To assess the contribution of the Ontology Fingerprints to Bayesian network learning algorithm, we compared the likelihoods of Bayesian networks iteratively updated with or without the guidance of prior knowledge derived from the Ontology Fingerprints. Starting with the canonical network, we iteratively updated network structure until a fixed number of networks were obtained. The converged likelihood of each network was obtained by Monte Carlo EM algorithm (MCEM) [42]. The likelihoods from Ontology Fingerprint-guided network update were significantly higher than those without the guide (Wilcoxon signed-rank test, p-value = 3.4 × 10^{-2}). In addition, we investigated the performance of Ontology Fingerprint enhanced Bayesian network in eliminating biologically irrelevant relationships from the network. We randomly added edges with similarity scores of zero into the canonical network, and considered the new network as a noisy network. Starting with this noisy network, we performed the same comparison as described above, and the resulting likelihoods from Ontology Fingerprint-guided network update were also significantly higher than the update process without prior knowledge (Wilcoxon signed-rank test, p-value = 1.5 × 10^{-3}).
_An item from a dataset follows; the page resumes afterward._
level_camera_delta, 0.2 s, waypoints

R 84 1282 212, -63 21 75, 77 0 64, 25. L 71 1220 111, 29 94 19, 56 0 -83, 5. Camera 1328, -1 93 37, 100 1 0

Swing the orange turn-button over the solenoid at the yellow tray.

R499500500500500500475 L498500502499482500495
Furthermore, the network update with prior knowledge successfully identified and eliminated noisy edges quickly at the first several iterations. These results demonstrated that integrating the Ontology Fingerprint as prior knowledge can speed up the convergence of likelihood, resulting in the increased efficiency of both identifying optimal network structure and retaining biological meaningful connections in the final network.

In addition to prior knowledge, our approach also employed the LASSO technique [46] to select a plausible model in a data driven manner. LASSO is one of the regularization algorithms originally proposed for linear regression models, and has become a popular model shrinkage and selection method. The LASSO method combines shrinkage and model selection by automatically setting certain regression coefficients to zero [63]. This approach effectively deleted certain candidate edges between signaling molecules, and helped to remove redundant variables to obtain a concise model in the final step.